In summary, this means identifying and considering nine issues and nine supporting details in total — though you’re welcome to add more!
For The Possibility of Hope, you must also answer the following questions, to keep your discussion on track with the film’s various episodes. If you wish, you can structure these answers to fulfil part of the “Proofs” requirement, if you can do so successfully:
What does Slavoj Zizek mean by his metaphor of the world being a boat?
What does Naomi Klein means by the “global green zone,” as she call it?
What did the late James Lovelock ultimately predict for our planet’s future?
All major points must be supported by references to the source materials (films, essays), and such references must be cited using MLA format.
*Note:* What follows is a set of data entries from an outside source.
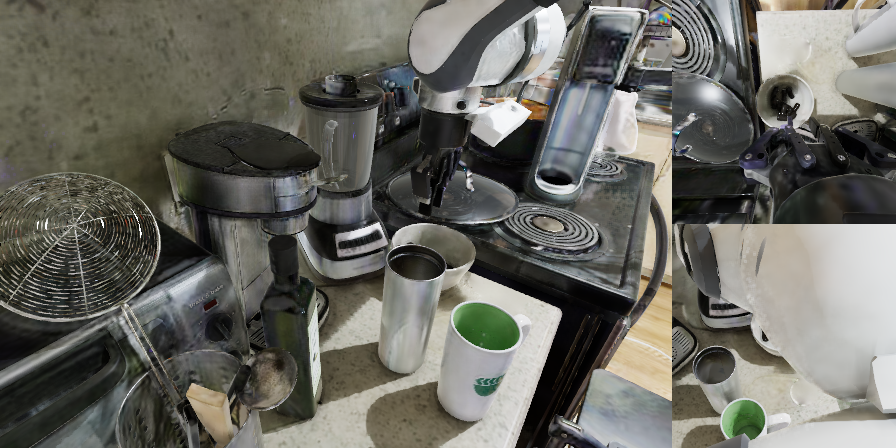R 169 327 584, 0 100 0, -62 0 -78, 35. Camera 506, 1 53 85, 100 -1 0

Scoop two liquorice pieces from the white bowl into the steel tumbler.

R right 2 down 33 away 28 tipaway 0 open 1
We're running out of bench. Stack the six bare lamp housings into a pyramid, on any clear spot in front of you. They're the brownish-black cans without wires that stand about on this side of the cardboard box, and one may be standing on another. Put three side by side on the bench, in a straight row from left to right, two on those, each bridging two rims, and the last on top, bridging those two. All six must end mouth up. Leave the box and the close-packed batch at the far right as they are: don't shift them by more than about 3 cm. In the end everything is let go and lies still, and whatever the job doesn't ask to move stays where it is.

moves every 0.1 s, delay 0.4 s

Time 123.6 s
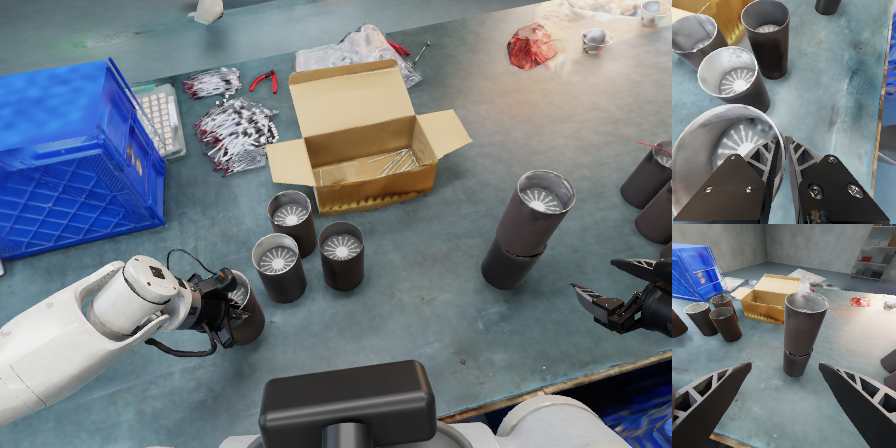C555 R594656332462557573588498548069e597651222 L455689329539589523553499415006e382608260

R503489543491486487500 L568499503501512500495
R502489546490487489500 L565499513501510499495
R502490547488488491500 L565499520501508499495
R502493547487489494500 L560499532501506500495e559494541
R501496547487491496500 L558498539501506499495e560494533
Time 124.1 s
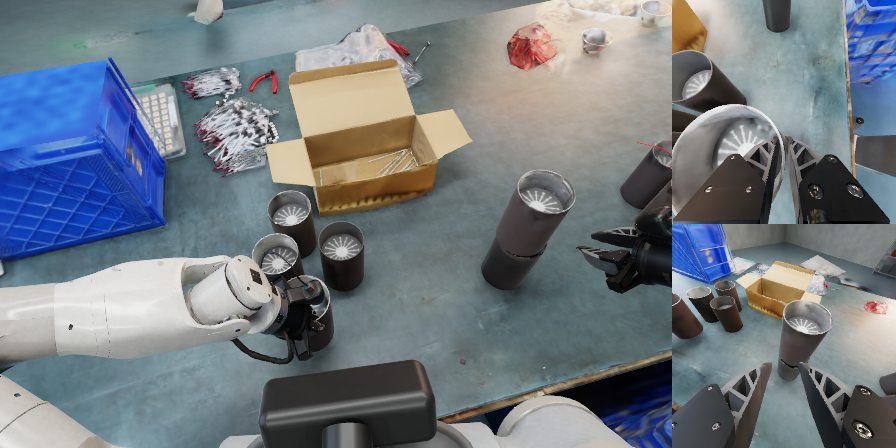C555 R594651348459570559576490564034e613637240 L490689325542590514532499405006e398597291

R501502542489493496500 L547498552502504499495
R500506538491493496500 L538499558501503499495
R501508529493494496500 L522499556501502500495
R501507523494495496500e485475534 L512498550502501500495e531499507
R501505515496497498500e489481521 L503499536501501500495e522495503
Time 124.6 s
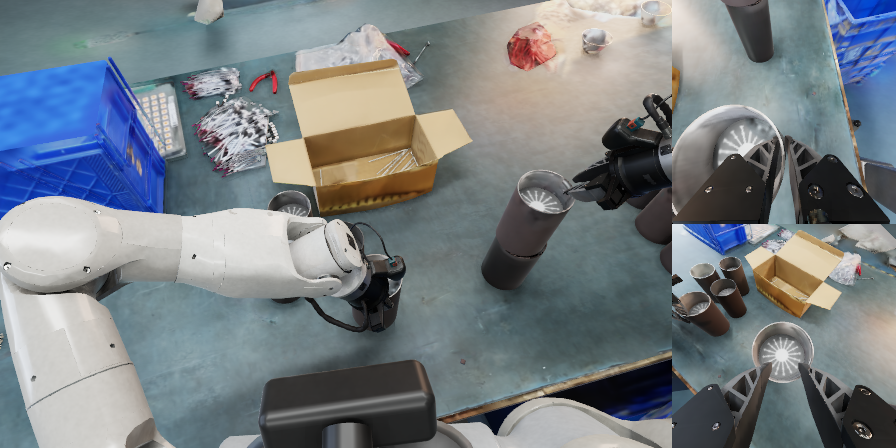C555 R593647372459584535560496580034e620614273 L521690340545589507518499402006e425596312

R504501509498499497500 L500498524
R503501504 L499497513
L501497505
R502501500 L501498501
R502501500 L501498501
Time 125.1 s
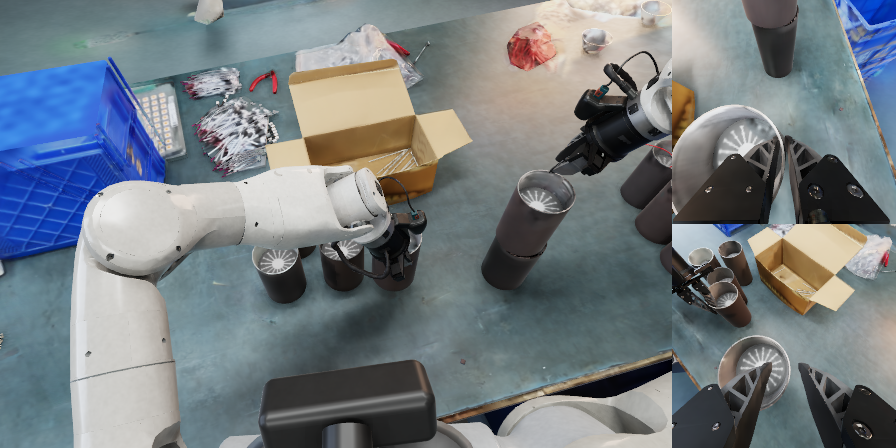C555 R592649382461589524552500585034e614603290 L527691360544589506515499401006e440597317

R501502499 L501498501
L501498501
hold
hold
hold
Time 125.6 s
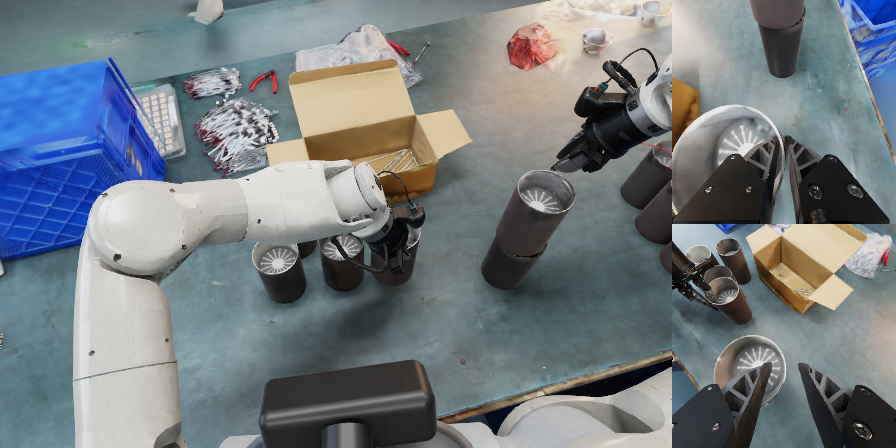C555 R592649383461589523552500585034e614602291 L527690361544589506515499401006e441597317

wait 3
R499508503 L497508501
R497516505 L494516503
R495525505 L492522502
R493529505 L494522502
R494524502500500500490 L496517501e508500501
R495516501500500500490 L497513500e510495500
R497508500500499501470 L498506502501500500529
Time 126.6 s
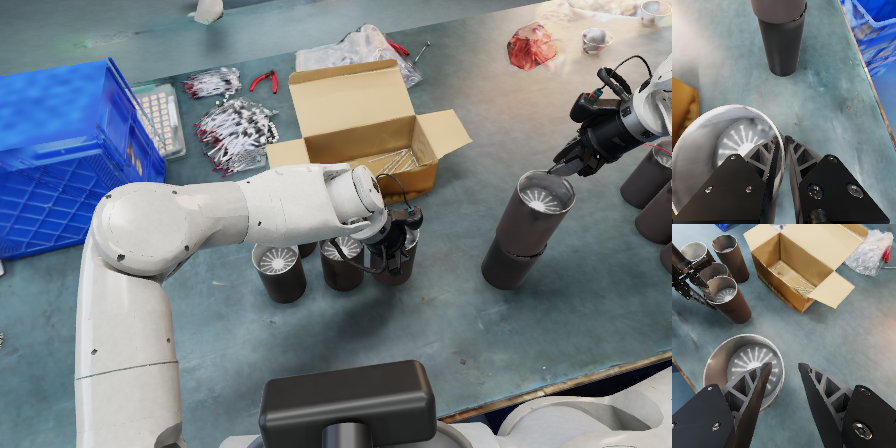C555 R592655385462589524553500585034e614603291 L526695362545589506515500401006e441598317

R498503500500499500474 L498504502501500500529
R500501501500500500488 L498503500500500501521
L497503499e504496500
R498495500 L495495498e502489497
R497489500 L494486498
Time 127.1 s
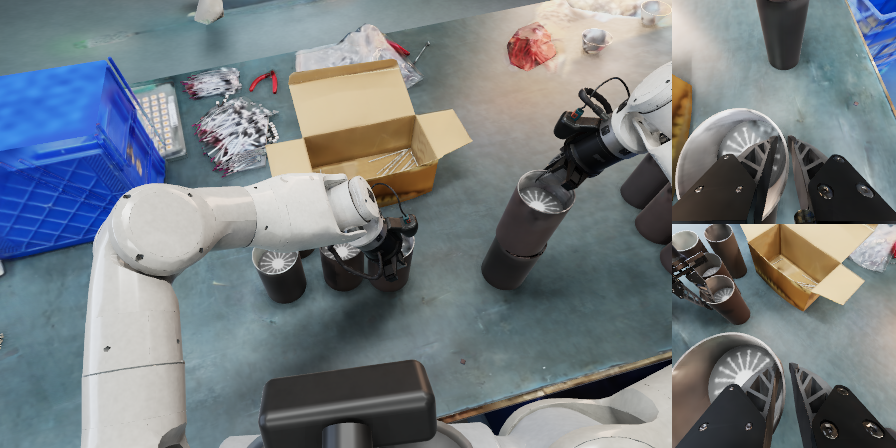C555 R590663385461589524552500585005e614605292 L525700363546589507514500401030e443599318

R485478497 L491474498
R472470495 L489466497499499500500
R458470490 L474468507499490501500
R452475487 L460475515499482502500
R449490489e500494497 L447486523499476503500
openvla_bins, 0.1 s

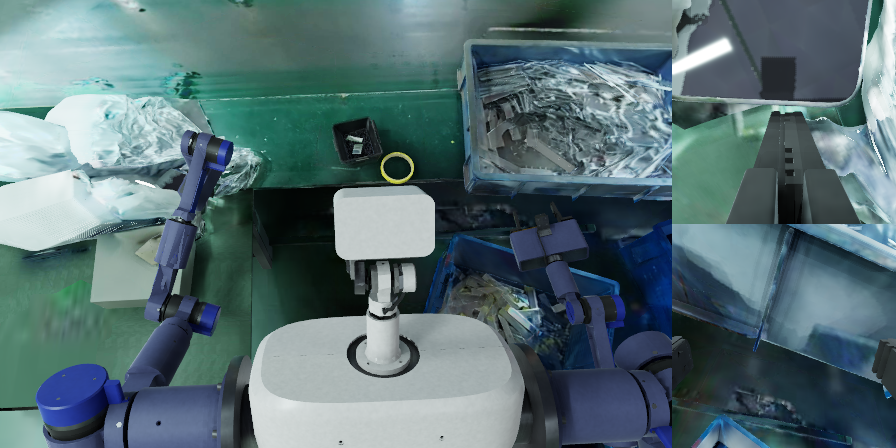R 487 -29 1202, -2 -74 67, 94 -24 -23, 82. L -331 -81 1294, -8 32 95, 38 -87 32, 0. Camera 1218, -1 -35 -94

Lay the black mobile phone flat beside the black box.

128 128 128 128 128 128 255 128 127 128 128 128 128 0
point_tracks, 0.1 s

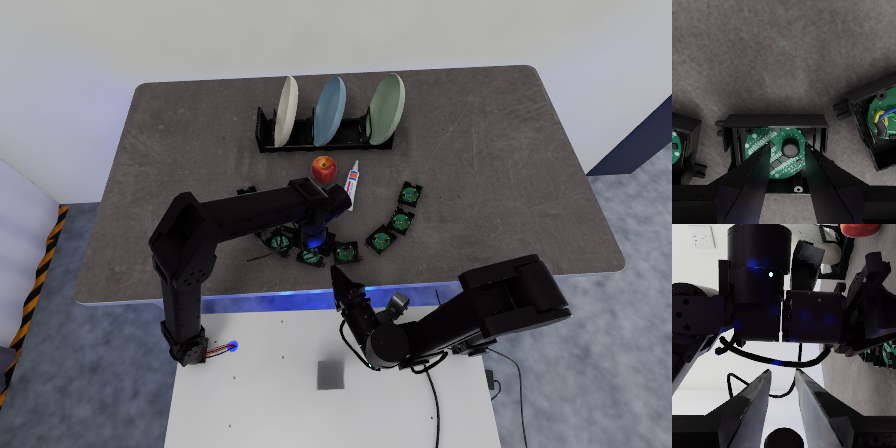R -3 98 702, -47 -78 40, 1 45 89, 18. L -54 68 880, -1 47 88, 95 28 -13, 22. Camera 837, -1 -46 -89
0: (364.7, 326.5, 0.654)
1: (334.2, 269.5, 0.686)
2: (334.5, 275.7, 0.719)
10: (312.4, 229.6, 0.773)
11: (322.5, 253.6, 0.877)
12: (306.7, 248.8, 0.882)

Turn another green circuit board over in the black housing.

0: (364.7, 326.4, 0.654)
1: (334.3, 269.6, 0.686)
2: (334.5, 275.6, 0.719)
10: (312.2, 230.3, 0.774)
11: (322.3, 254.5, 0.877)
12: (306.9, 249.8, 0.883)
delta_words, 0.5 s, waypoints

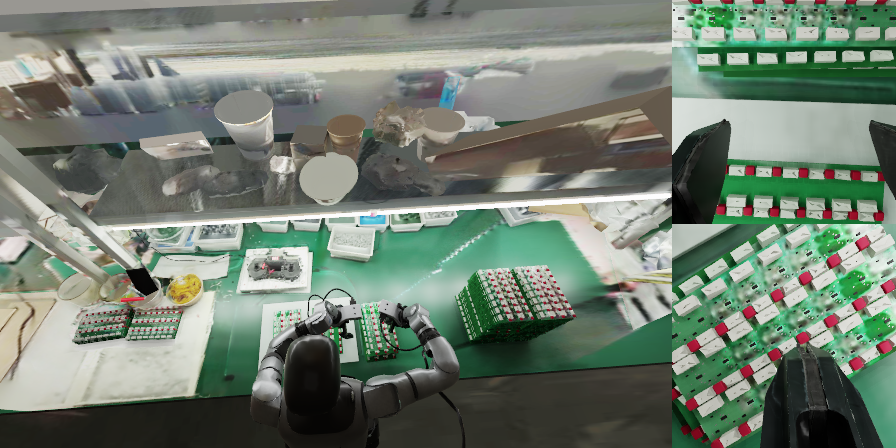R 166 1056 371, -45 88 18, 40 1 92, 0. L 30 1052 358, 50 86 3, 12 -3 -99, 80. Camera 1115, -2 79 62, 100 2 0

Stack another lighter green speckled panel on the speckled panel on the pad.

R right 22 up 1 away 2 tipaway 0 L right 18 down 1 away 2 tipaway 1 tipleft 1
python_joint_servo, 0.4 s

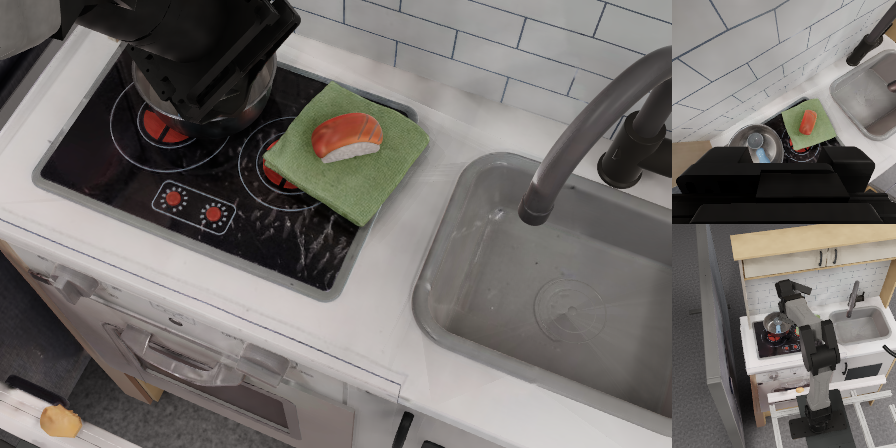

See Keys For Writers as needed for citation help. All elements (each film, each essay) should generate at least a good paragraph  apiece (7-8 sentences), and your essay should contain a solid introduction with a clear thesis statement (a guiding opinion about the overall content you’re discussing), and a final paragraph (or two) in which you state your conclusions about the issue. Good luck!